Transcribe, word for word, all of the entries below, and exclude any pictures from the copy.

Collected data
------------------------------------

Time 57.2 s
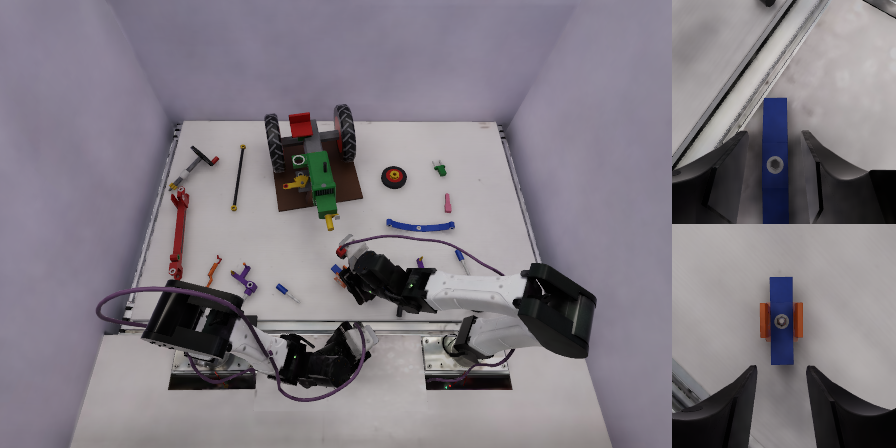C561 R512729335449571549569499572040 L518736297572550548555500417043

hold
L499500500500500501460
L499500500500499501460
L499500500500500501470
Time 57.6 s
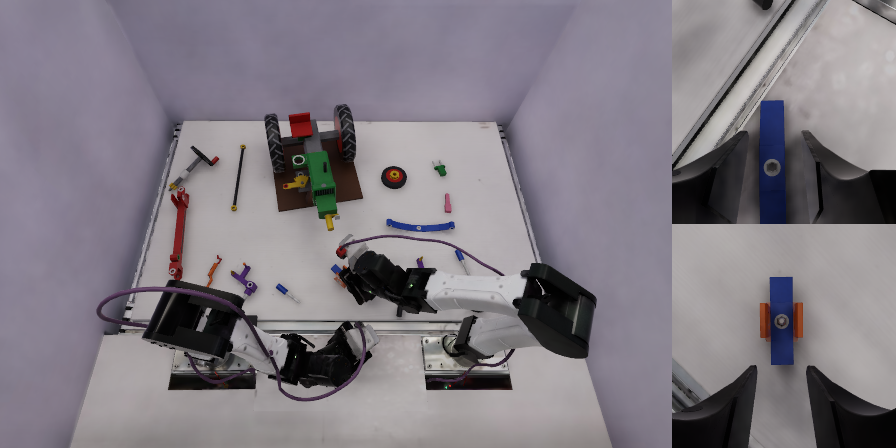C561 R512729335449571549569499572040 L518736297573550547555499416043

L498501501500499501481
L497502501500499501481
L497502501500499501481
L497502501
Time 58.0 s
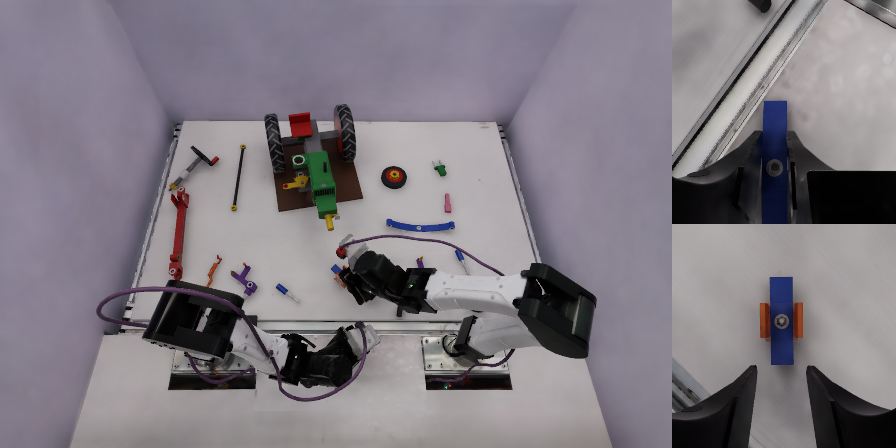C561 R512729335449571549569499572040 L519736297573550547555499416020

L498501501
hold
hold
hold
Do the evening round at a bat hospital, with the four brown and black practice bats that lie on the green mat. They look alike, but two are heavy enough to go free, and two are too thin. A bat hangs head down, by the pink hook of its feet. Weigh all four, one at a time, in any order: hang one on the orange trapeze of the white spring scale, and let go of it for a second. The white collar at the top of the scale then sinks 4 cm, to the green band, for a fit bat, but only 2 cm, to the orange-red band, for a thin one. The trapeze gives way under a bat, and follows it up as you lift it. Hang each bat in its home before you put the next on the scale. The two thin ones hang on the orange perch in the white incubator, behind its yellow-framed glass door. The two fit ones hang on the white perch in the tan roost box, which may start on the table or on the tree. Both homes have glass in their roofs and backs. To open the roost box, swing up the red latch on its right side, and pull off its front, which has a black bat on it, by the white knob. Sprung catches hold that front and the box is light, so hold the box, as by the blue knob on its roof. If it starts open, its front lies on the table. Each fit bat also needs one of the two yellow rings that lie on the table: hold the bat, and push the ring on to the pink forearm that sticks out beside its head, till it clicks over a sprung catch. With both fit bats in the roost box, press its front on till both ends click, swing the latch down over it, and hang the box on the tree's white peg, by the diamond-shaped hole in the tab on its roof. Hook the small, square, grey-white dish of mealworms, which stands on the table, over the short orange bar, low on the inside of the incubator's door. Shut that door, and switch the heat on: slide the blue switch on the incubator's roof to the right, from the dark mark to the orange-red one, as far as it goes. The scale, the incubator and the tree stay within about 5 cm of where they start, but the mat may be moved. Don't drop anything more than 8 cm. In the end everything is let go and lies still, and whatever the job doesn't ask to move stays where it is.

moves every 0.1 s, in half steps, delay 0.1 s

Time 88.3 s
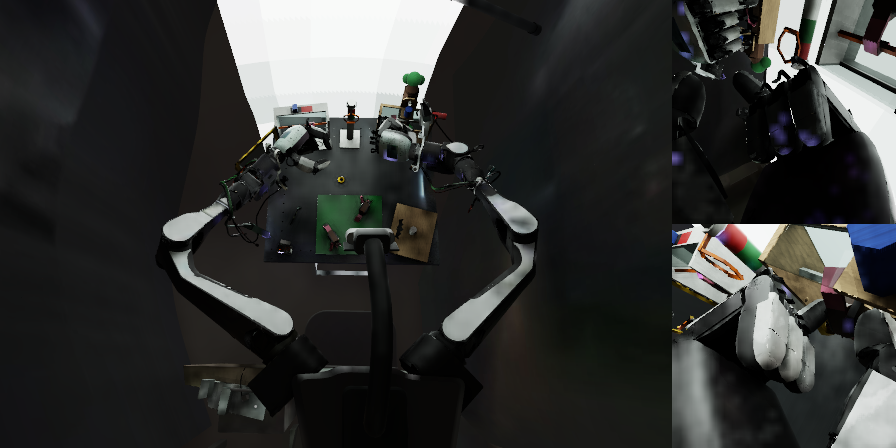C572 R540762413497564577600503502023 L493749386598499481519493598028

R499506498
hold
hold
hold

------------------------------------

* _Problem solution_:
Time 57.2 s
C561 R512729335449571549569499572040 L518736297572550548555500417043

hold
L499500500500500501460
L499500500500499501460
L499500500500500501470
Time 57.6 s
C561 R512729335449571549569499572040 L518736297573550547555499416043

L498501501500499501481
L497502501500499501481
L497502501500499501481
L497502501
Time 58.0 s
C561 R512729335449571549569499572040 L519736297573550547555499416020

L498501501
hold
hold
hold
Do the evening round at a bat hospital, with the four brown and black practice bats that lie on the green mat. They look alike, but two are heavy enough to go free, and two are too thin. A bat hangs head down, by the pink hook of its feet. Weigh all four, one at a time, in any order: hang one on the orange trapeze of the white spring scale, and let go of it for a second. The white collar at the top of the scale then sinks 4 cm, to the green band, for a fit bat, but only 2 cm, to the orange-red band, for a thin one. The trapeze gives way under a bat, and follows it up as you lift it. Hang each bat in its home before you put the next on the scale. The two thin ones hang on the orange perch in the white incubator, behind its yellow-framed glass door. The two fit ones hang on the white perch in the tan roost box, which may start on the table or on the tree. Both homes have glass in their roofs and backs. To open the roost box, swing up the red latch on its right side, and pull off its front, which has a black bat on it, by the white knob. Sprung catches hold that front and the box is light, so hold the box, as by the blue knob on its roof. If it starts open, its front lies on the table. Each fit bat also needs one of the two yellow rings that lie on the table: hold the bat, and push the ring on to the pink forearm that sticks out beside its head, till it clicks over a sprung catch. With both fit bats in the roost box, press its front on till both ends click, swing the latch down over it, and hang the box on the tree's white peg, by the diamond-shaped hole in the tab on its roof. Hook the small, square, grey-white dish of mealworms, which stands on the table, over the short orange bar, low on the inside of the incubator's door. Shut that door, and switch the heat on: slide the blue switch on the incubator's roof to the right, from the dark mark to the orange-red one, as far as it goes. The scale, the incubator and the tree stay within about 5 cm of where they start, but the mat may be moved. Don't drop anything more than 8 cm. In the end everything is let go and lies still, and whatever the job doesn't ask to move stays where it is.

moves every 0.1 s, in half steps, delay 0.1 s

Time 88.3 s
C572 R540762413497564577600503502023 L493749386598499481519493598028

R499506498
hold
hold
hold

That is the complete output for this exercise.